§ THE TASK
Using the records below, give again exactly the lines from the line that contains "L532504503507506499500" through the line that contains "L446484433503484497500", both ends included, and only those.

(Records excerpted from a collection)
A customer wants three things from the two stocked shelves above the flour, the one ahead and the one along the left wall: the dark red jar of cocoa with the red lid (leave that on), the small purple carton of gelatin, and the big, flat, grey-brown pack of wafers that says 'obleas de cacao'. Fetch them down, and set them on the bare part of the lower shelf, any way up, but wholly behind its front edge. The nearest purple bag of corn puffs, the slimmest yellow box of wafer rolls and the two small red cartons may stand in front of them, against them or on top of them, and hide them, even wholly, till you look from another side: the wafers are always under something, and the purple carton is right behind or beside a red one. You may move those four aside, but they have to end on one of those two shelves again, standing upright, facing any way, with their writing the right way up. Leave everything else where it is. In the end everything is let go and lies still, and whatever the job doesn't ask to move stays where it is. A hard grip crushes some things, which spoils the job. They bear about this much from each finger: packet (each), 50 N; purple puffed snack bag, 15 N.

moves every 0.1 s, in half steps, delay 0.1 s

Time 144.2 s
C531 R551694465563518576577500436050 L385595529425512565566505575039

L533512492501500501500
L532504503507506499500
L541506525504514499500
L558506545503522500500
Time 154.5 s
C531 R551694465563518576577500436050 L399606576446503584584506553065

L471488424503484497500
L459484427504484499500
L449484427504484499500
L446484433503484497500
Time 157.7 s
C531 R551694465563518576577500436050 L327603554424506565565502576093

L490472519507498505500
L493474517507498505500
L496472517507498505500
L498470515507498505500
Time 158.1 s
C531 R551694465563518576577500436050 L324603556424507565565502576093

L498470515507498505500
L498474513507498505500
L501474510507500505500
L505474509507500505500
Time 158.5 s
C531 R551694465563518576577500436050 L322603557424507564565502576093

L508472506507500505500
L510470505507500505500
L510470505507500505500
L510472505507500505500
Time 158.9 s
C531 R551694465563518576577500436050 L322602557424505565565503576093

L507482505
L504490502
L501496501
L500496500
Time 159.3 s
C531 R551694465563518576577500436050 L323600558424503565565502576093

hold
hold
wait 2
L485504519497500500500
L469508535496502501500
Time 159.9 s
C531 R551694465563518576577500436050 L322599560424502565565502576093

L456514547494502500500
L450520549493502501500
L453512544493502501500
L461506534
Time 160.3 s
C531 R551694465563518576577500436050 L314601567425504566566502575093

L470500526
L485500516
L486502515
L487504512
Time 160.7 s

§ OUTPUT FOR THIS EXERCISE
L532504503507506499500
L541506525504514499500
L558506545503522500500
Time 154.5 s
C531 R551694465563518576577500436050 L399606576446503584584506553065

L471488424503484497500
L459484427504484499500
L449484427504484499500
L446484433503484497500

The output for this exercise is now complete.